When a baby's head is descending the tone of the deep pelvic floor muscles help it to turn correctly into the birth canal. My early labour was posterior, but DD turned before descending. Even when babies are born face-up, still in the same OP position, the deep pelvic muscles do much to ease the head down and through the bones. When we have an epidural the tone of those muscles is greatly diminished and they cannot help the baby to turn as well - these are not the muscles at the vaginal opening but the ones higher up, inside, round the cervix. As a result of this one can suffer "deep transverse arrest" where the head is coming though the pelvic bones at the wrong angle and becomes stuck. In this situation forceps are often used to turn the head and then deliver the baby.

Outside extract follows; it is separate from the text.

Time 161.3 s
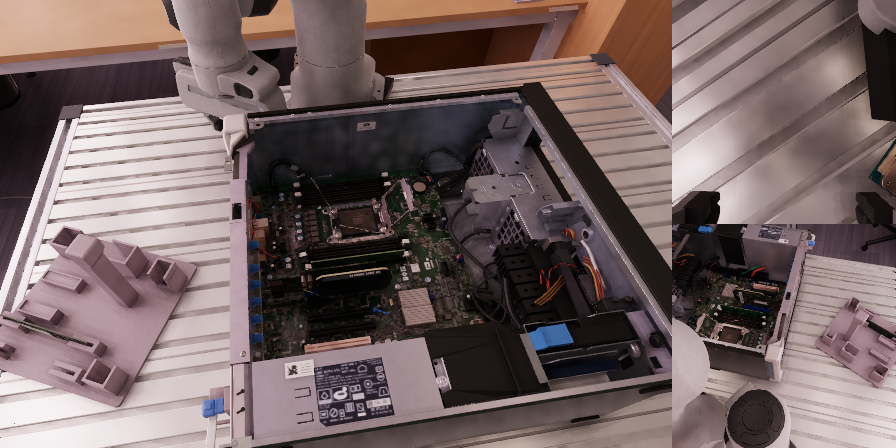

As others have said, without the epidural this is very unlikely to happen. You'll be able to move freely and push more efficiently if you can feel it all.
There's no reason to think the next bubs will also be posterior. Have you looked at Spinning Babies website? There are lots of tips on how to help bubs move and there's always moxibustion and acupuncture too. And if, after trying all these things, baby stays posterior, you can go into labour knowing bubs is in the best position for him/her. Babies ar smart and will always try to come out the easiest way - if baby's had every opportunity to shift and has stayed OP then that must be the best way for them to come.
I think my (UK NHS) midwives would allow one to push for 2 hours with no progress or until i asked to transfer (whichever was first) before suggesting going into hospital. They also keep you moving and changing positions to try to help "unstick" bubs if progress is slowed. Crawling on the floor is incredibly effective at unsticking babies apparently!